As for property taxes, for what its worth I’m paying only slightly more than I did when I moved in 16 years ago though the value of my house and our family income has about doubled. It is much, much more than the people living here before (and a neighbor) and much, much less than the people who just moved in next door.

That’s not right. Not unless you think the US deficit is purely a taxing problem, not a spending problem, because our taxes are lower.

Maybe Californians want their government do do more for them than other states. That’s fine; after all, that’s why we have different states with different governments, right? If they wanted to vote for high government spending and the high taxes to pay for it, that would work. The fact that they can’t do that, though, simply must be regarded as part of the problem.

One reason that’s often overlooked is that California pays way more to the Federal government than they get back. Other states have way more money incoming per capita from welfare, Social Security, highways, and I assume, ag subsidies and defense spencing. The money that comes in to other states has a multiplier effect as its spent in the local economy on the backs of rich California taxpayers.

Some accuse California of being tax-and-spend, but they could have much lower tax rates if this inequity were remedied. Now if they actually would take advantage of this opportunity is an open question.

On first-order effects, no, but tax revenue that hits one sector too hard might make for an inefficient economy. In fact, one could argue that Prop 13 contributed to the real estate boom and bust in California, causing much housing to be built needlessly due to relatively too-low property taxes.

In fact, I do think that it contributed to the American bubble, but I am not 100% as to whether California’s economy would be better if taxes were lowered on income and raised on property, but I’m open to the idea of it.

A hostile business climate is the main problem the “Rust Belt” states have. Politics around here has been dominated by Labor Democrats for decades, with the result that it’s extremely difficult to get anyone or anything to come into the area.

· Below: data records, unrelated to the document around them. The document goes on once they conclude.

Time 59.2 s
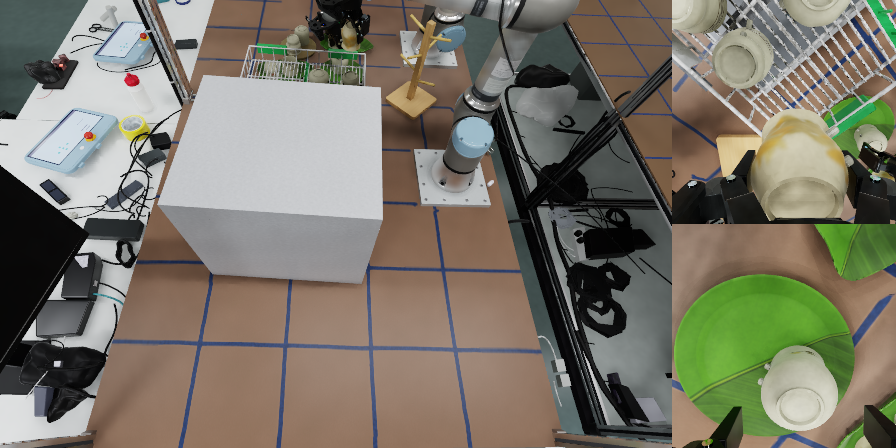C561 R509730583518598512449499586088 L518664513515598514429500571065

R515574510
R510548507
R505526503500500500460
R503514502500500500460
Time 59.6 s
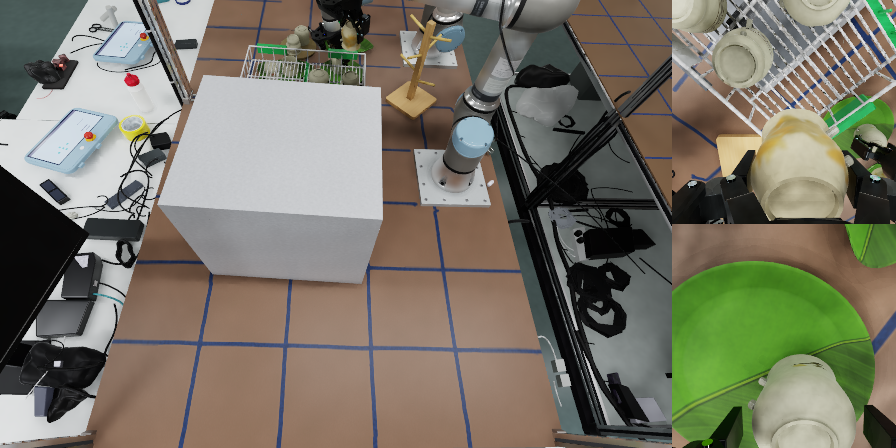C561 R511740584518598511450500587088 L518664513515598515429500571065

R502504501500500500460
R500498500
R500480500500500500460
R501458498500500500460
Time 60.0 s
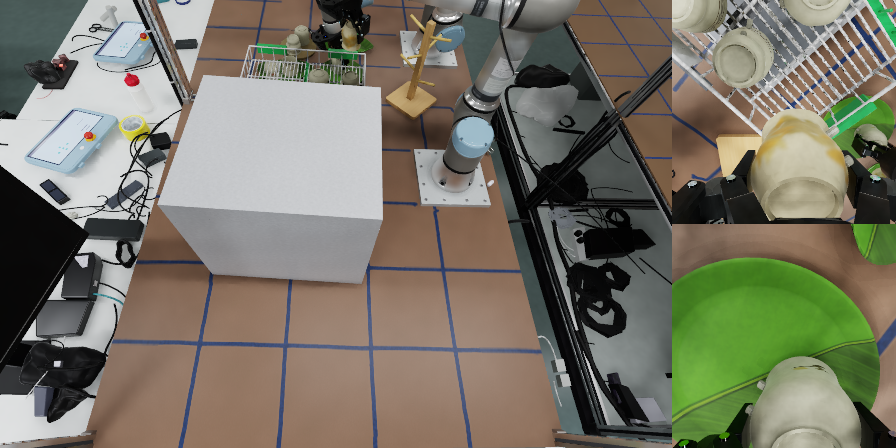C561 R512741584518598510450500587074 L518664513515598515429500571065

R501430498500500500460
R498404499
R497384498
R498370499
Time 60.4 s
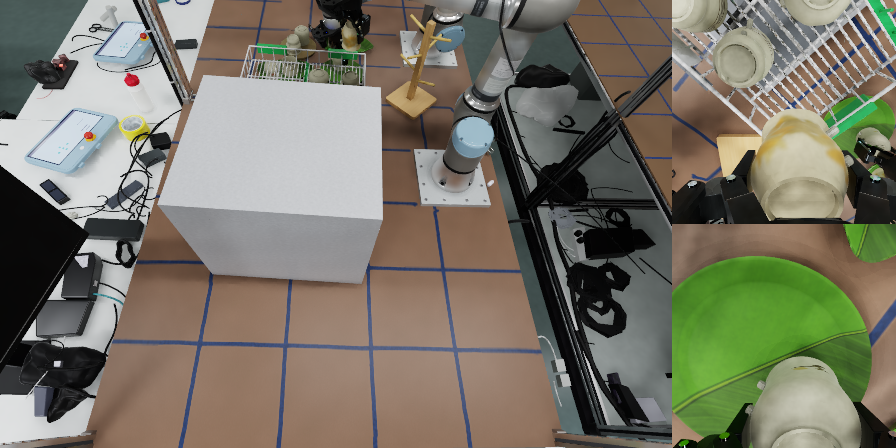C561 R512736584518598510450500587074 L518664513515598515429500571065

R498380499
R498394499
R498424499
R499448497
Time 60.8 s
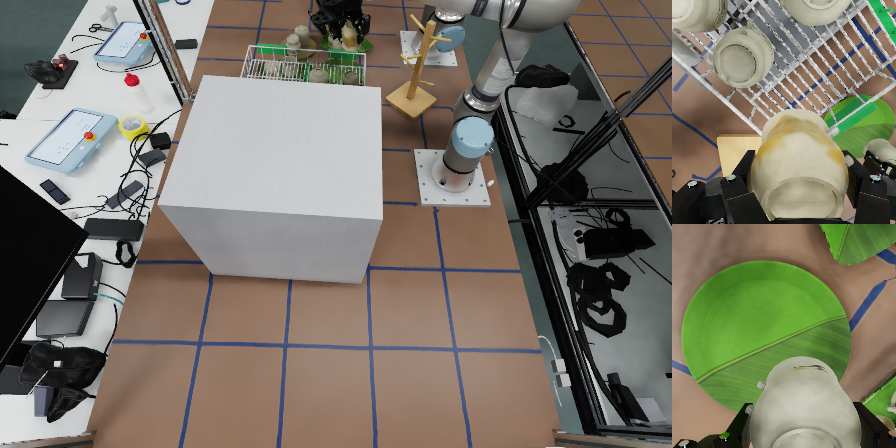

Here in Michigan, we’re also starting to see constitutional ammendment power plays by all sorts of special-interest groups. Including the one to require a supermajority to raise taxes. As others have said, it’s way too easy to ammend the state constitution by ballot initiative, and it’s very possible that we might end up in a situation where the only feasible way out is to draw up a new state constitution and abandon the old one.